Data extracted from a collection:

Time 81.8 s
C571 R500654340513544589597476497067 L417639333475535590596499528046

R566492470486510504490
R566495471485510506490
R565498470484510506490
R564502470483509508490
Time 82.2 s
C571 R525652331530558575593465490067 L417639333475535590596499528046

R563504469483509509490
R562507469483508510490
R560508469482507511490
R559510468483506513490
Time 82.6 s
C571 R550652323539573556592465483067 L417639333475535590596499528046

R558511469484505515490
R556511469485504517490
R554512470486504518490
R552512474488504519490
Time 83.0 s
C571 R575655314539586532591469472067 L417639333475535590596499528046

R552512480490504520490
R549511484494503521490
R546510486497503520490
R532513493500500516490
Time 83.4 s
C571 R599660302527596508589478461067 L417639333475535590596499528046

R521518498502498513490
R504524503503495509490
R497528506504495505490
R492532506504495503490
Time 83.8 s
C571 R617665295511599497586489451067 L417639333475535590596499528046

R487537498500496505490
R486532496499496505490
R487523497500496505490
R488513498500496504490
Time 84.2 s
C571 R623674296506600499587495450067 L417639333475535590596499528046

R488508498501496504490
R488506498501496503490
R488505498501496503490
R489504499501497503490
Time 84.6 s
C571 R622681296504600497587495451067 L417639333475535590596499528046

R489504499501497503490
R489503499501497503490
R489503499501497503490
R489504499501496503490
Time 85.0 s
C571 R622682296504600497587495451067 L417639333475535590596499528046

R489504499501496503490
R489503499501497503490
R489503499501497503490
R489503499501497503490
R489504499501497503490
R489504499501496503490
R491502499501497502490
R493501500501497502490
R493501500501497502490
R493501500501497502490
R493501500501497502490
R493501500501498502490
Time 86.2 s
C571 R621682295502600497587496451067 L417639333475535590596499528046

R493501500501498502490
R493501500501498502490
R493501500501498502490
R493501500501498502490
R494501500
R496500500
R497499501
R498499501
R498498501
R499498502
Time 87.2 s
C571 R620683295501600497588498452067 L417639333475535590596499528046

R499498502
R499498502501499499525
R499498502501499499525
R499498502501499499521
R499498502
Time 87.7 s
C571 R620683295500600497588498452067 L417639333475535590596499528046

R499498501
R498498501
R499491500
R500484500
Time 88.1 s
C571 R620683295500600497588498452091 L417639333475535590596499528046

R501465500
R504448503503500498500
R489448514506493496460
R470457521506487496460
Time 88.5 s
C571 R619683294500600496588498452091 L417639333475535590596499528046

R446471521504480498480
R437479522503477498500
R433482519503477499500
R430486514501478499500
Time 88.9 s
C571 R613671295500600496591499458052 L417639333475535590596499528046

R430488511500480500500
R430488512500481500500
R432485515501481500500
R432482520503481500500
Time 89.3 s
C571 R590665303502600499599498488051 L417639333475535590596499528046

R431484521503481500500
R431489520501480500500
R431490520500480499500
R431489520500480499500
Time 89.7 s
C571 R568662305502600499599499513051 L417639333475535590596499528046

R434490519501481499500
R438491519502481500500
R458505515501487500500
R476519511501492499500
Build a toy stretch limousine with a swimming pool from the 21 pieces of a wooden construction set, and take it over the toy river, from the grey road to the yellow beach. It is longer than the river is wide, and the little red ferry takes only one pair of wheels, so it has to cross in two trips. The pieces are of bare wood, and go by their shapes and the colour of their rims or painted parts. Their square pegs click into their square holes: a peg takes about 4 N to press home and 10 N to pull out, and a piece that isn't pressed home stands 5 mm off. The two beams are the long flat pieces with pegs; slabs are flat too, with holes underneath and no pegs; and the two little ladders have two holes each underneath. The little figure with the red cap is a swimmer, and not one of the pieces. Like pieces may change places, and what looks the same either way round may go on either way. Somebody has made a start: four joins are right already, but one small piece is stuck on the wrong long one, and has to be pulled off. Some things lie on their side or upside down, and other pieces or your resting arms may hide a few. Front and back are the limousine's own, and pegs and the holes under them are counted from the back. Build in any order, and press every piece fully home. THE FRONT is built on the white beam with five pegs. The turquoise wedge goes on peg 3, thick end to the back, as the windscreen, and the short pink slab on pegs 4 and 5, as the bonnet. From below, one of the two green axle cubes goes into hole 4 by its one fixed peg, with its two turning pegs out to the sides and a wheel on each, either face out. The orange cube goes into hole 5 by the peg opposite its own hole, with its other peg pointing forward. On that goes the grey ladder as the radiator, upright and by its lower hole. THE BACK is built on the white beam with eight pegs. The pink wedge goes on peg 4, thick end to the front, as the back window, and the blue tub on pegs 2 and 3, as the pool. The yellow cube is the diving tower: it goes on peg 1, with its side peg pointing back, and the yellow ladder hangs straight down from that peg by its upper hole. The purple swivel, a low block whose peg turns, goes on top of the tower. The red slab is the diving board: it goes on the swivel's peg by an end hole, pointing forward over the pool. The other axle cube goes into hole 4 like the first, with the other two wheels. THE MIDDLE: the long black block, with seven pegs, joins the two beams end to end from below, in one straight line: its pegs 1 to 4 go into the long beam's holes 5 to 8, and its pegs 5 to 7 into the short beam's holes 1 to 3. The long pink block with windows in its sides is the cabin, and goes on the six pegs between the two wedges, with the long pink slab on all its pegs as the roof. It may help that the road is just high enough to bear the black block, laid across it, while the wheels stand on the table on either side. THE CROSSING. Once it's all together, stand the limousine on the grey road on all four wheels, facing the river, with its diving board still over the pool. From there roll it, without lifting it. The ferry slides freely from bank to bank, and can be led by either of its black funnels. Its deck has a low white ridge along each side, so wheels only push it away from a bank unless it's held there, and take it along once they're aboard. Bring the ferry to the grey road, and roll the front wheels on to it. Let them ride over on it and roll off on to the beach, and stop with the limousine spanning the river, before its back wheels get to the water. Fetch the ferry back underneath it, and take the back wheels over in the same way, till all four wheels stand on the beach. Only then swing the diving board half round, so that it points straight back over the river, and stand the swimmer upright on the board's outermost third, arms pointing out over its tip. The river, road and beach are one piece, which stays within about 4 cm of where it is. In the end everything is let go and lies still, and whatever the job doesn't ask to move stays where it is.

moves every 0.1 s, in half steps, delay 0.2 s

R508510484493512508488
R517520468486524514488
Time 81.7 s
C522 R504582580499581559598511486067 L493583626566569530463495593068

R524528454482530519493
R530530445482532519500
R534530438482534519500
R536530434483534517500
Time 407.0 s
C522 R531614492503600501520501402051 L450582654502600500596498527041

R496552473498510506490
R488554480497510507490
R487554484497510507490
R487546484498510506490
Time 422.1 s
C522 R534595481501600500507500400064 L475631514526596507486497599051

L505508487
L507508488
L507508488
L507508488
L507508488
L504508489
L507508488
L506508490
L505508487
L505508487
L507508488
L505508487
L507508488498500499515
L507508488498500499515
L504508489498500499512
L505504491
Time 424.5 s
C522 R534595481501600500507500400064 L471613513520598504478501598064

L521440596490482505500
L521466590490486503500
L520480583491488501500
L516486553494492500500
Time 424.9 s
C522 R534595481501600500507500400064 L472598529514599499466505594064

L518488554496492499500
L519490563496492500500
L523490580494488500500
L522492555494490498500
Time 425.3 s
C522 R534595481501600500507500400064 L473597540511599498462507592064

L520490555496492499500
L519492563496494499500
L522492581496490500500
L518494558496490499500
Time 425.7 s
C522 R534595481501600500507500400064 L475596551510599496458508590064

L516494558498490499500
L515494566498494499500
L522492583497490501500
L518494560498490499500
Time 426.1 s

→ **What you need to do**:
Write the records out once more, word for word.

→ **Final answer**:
Time 81.8 s
C571 R500654340513544589597476497067 L417639333475535590596499528046

R566492470486510504490
R566495471485510506490
R565498470484510506490
R564502470483509508490
Time 82.2 s
C571 R525652331530558575593465490067 L417639333475535590596499528046

R563504469483509509490
R562507469483508510490
R560508469482507511490
R559510468483506513490
Time 82.6 s
C571 R550652323539573556592465483067 L417639333475535590596499528046

R558511469484505515490
R556511469485504517490
R554512470486504518490
R552512474488504519490
Time 83.0 s
C571 R575655314539586532591469472067 L417639333475535590596499528046

R552512480490504520490
R549511484494503521490
R546510486497503520490
R532513493500500516490
Time 83.4 s
C571 R599660302527596508589478461067 L417639333475535590596499528046

R521518498502498513490
R504524503503495509490
R497528506504495505490
R492532506504495503490
Time 83.8 s
C571 R617665295511599497586489451067 L417639333475535590596499528046

R487537498500496505490
R486532496499496505490
R487523497500496505490
R488513498500496504490
Time 84.2 s
C571 R623674296506600499587495450067 L417639333475535590596499528046

R488508498501496504490
R488506498501496503490
R488505498501496503490
R489504499501497503490
Time 84.6 s
C571 R622681296504600497587495451067 L417639333475535590596499528046

R489504499501497503490
R489503499501497503490
R489503499501497503490
R489504499501496503490
Time 85.0 s
C571 R622682296504600497587495451067 L417639333475535590596499528046

R489504499501496503490
R489503499501497503490
R489503499501497503490
R489503499501497503490
R489504499501497503490
R489504499501496503490
R491502499501497502490
R493501500501497502490
R493501500501497502490
R493501500501497502490
R493501500501497502490
R493501500501498502490
Time 86.2 s
C571 R621682295502600497587496451067 L417639333475535590596499528046

R493501500501498502490
R493501500501498502490
R493501500501498502490
R493501500501498502490
R494501500
R496500500
R497499501
R498499501
R498498501
R499498502
Time 87.2 s
C571 R620683295501600497588498452067 L417639333475535590596499528046

R499498502
R499498502501499499525
R499498502501499499525
R499498502501499499521
R499498502
Time 87.7 s
C571 R620683295500600497588498452067 L417639333475535590596499528046

R499498501
R498498501
R499491500
R500484500
Time 88.1 s
C571 R620683295500600497588498452091 L417639333475535590596499528046

R501465500
R504448503503500498500
R489448514506493496460
R470457521506487496460
Time 88.5 s
C571 R619683294500600496588498452091 L417639333475535590596499528046

R446471521504480498480
R437479522503477498500
R433482519503477499500
R430486514501478499500
Time 88.9 s
C571 R613671295500600496591499458052 L417639333475535590596499528046

R430488511500480500500
R430488512500481500500
R432485515501481500500
R432482520503481500500
Time 89.3 s
C571 R590665303502600499599498488051 L417639333475535590596499528046

R431484521503481500500
R431489520501480500500
R431490520500480499500
R431489520500480499500
Time 89.7 s
C571 R568662305502600499599499513051 L417639333475535590596499528046

R434490519501481499500
R438491519502481500500
R458505515501487500500
R476519511501492499500
Build a toy stretch limousine with a swimming pool from the 21 pieces of a wooden construction set, and take it over the toy river, from the grey road to the yellow beach. It is longer than the river is wide, and the little red ferry takes only one pair of wheels, so it has to cross in two trips. The pieces are of bare wood, and go by their shapes and the colour of their rims or painted parts. Their square pegs click into their square holes: a peg takes about 4 N to press home and 10 N to pull out, and a piece that isn't pressed home stands 5 mm off. The two beams are the long flat pieces with pegs; slabs are flat too, with holes underneath and no pegs; and the two little ladders have two holes each underneath. The little figure with the red cap is a swimmer, and not one of the pieces. Like pieces may change places, and what looks the same either way round may go on either way. Somebody has made a start: four joins are right already, but one small piece is stuck on the wrong long one, and has to be pulled off. Some things lie on their side or upside down, and other pieces or your resting arms may hide a few. Front and back are the limousine's own, and pegs and the holes under them are counted from the back. Build in any order, and press every piece fully home. THE FRONT is built on the white beam with five pegs. The turquoise wedge goes on peg 3, thick end to the back, as the windscreen, and the short pink slab on pegs 4 and 5, as the bonnet. From below, one of the two green axle cubes goes into hole 4 by its one fixed peg, with its two turning pegs out to the sides and a wheel on each, either face out. The orange cube goes into hole 5 by the peg opposite its own hole, with its other peg pointing forward. On that goes the grey ladder as the radiator, upright and by its lower hole. THE BACK is built on the white beam with eight pegs. The pink wedge goes on peg 4, thick end to the front, as the back window, and the blue tub on pegs 2 and 3, as the pool. The yellow cube is the diving tower: it goes on peg 1, with its side peg pointing back, and the yellow ladder hangs straight down from that peg by its upper hole. The purple swivel, a low block whose peg turns, goes on top of the tower. The red slab is the diving board: it goes on the swivel's peg by an end hole, pointing forward over the pool. The other axle cube goes into hole 4 like the first, with the other two wheels. THE MIDDLE: the long black block, with seven pegs, joins the two beams end to end from below, in one straight line: its pegs 1 to 4 go into the long beam's holes 5 to 8, and its pegs 5 to 7 into the short beam's holes 1 to 3. The long pink block with windows in its sides is the cabin, and goes on the six pegs between the two wedges, with the long pink slab on all its pegs as the roof. It may help that the road is just high enough to bear the black block, laid across it, while the wheels stand on the table on either side. THE CROSSING. Once it's all together, stand the limousine on the grey road on all four wheels, facing the river, with its diving board still over the pool. From there roll it, without lifting it. The ferry slides freely from bank to bank, and can be led by either of its black funnels. Its deck has a low white ridge along each side, so wheels only push it away from a bank unless it's held there, and take it along once they're aboard. Bring the ferry to the grey road, and roll the front wheels on to it. Let them ride over on it and roll off on to the beach, and stop with the limousine spanning the river, before its back wheels get to the water. Fetch the ferry back underneath it, and take the back wheels over in the same way, till all four wheels stand on the beach. Only then swing the diving board half round, so that it points straight back over the river, and stand the swimmer upright on the board's outermost third, arms pointing out over its tip. The river, road and beach are one piece, which stays within about 4 cm of where it is. In the end everything is let go and lies still, and whatever the job doesn't ask to move stays where it is.

moves every 0.1 s, in half steps, delay 0.2 s

R508510484493512508488
R517520468486524514488
Time 81.7 s
C522 R504582580499581559598511486067 L493583626566569530463495593068

R524528454482530519493
R530530445482532519500
R534530438482534519500
R536530434483534517500
Time 407.0 s
C522 R531614492503600501520501402051 L450582654502600500596498527041

R496552473498510506490
R488554480497510507490
R487554484497510507490
R487546484498510506490
Time 422.1 s
C522 R534595481501600500507500400064 L475631514526596507486497599051

L505508487
L507508488
L507508488
L507508488
L507508488
L504508489
L507508488
L506508490
L505508487
L505508487
L507508488
L505508487
L507508488498500499515
L507508488498500499515
L504508489498500499512
L505504491
Time 424.5 s
C522 R534595481501600500507500400064 L471613513520598504478501598064

L521440596490482505500
L521466590490486503500
L520480583491488501500
L516486553494492500500
Time 424.9 s
C522 R534595481501600500507500400064 L472598529514599499466505594064

L518488554496492499500
L519490563496492500500
L523490580494488500500
L522492555494490498500
Time 425.3 s
C522 R534595481501600500507500400064 L473597540511599498462507592064

L520490555496492499500
L519492563496494499500
L522492581496490500500
L518494558496490499500
Time 425.7 s
C522 R534595481501600500507500400064 L475596551510599496458508590064

L516494558498490499500
L515494566498494499500
L522492583497490501500
L518494560498490499500
Time 426.1 s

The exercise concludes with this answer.